In 2020, Behr defined the problem of edge coloring of signed graphs and showed that every signed graph $(G, \sigma)$ can be colored using exactly $\Delta(G)$ or $\Delta(G) + 1$ colors, where $\Delta(G)$ is the maximum degree in graph $G$. In this paper, we focus on products of signed graphs. We recall the definitions of the Cartesian, tensor, strong, and corona products of signed graphs and prove results for them. In particular, we show that $(1)$ the Cartesian product of $\Delta$-edge-colorable signed graphs is $\Delta$-edge-colorable, $(2)$ the tensor product of a $\Delta$-edge-colorable signed graph and a signed tree requires only $\Delta$ colors and $(3)$ the corona product of almost any two signed graphs is $\Delta$-edge-colorable.

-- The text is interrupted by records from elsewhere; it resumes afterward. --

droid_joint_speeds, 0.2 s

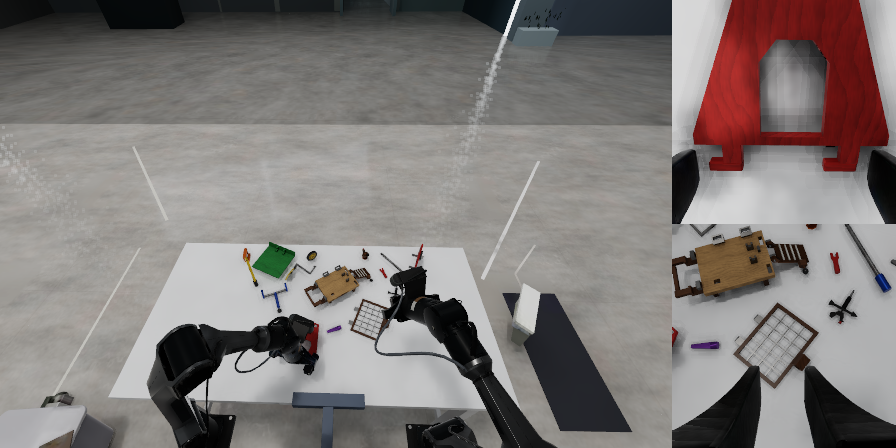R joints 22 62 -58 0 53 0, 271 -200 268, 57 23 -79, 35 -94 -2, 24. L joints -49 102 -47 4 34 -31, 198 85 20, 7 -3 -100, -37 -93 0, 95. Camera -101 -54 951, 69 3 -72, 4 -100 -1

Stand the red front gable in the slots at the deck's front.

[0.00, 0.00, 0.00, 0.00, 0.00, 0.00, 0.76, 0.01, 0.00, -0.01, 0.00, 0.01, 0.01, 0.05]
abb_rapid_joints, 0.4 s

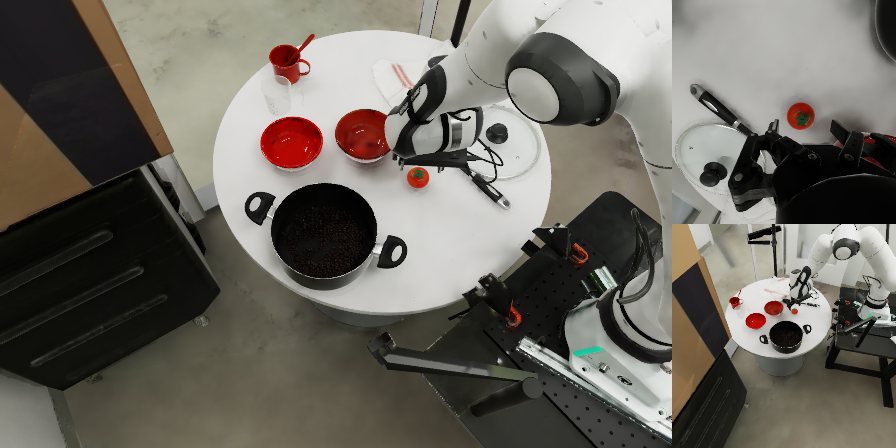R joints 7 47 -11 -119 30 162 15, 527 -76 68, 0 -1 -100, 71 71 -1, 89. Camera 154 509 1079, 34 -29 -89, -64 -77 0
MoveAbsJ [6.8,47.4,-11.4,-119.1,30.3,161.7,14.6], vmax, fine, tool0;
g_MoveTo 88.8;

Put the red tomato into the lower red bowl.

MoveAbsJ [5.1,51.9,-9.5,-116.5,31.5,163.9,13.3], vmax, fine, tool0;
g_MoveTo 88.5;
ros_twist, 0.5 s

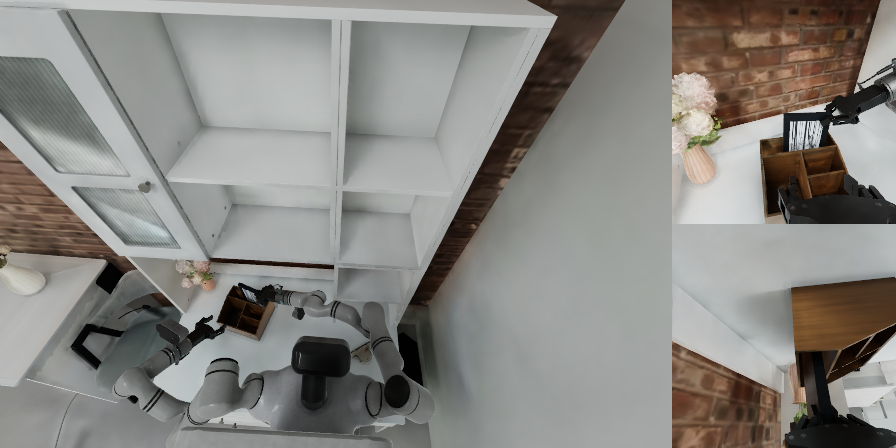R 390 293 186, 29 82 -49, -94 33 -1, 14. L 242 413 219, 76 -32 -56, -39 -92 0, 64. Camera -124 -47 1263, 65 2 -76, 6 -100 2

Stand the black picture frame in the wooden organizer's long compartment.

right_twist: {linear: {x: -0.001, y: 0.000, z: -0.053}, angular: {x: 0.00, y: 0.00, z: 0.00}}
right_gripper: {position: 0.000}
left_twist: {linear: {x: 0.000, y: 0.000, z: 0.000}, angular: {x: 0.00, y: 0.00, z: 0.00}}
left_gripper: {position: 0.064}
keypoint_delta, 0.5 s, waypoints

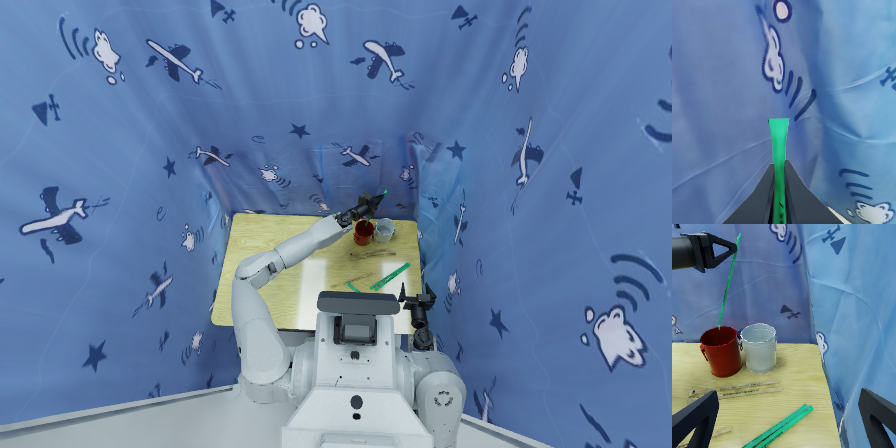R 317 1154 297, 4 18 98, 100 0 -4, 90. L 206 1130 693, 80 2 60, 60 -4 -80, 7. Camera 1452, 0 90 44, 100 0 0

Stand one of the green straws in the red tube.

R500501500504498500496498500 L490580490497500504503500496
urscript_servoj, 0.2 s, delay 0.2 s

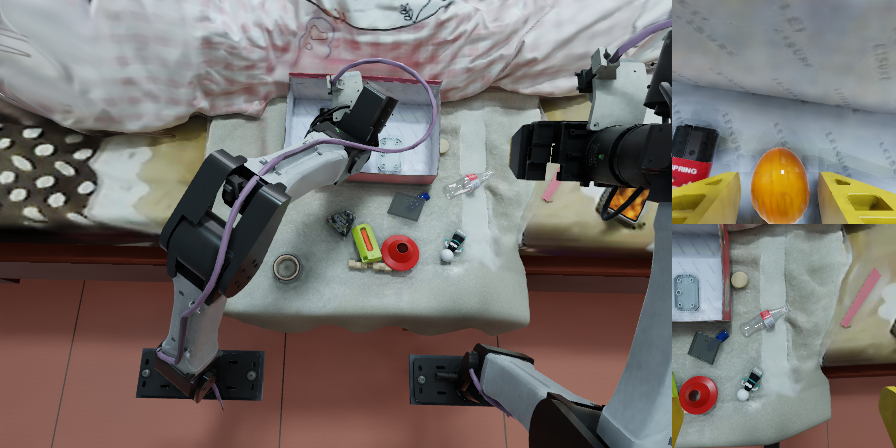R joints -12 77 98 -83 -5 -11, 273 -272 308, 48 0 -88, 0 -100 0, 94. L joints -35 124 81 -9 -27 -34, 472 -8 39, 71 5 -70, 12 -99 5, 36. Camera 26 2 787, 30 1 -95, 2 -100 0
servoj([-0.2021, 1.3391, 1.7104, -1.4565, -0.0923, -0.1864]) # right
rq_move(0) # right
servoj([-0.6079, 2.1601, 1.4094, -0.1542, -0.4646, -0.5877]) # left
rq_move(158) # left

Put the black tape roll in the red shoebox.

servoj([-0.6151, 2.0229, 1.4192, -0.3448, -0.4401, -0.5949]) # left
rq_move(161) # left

We also prove some results related to the coloring of products of signed paths and cycles.

翻译：2020年，Behr定义了带符号图的边着色问题，并证明了每个带符号图$(G, \sigma)$均可使用恰好$\Delta(G)$或$\Delta(G) + 1$种颜色着色，其中$\Delta(G)$为图$G$中的最大度。本文聚焦于带符号图的乘积。我们回顾了带符号图的笛卡尔积、张量积、强积和冠状积的定义，并证明了相关结论。特别地，我们证明了：$(1)$ $\Delta$-边可着色带符号图的笛卡尔积是$\Delta$-边可着色的；$(2)$ 一个$\Delta$-边可着色带符号图与一个带符号树的张量积仅需$\Delta$种颜色；$(3)$ 几乎任意两个带符号图的冠状积是$\Delta$-边可着色的。我们还证明了与带符号路径和带符号圈的乘积着色相关的一些结论。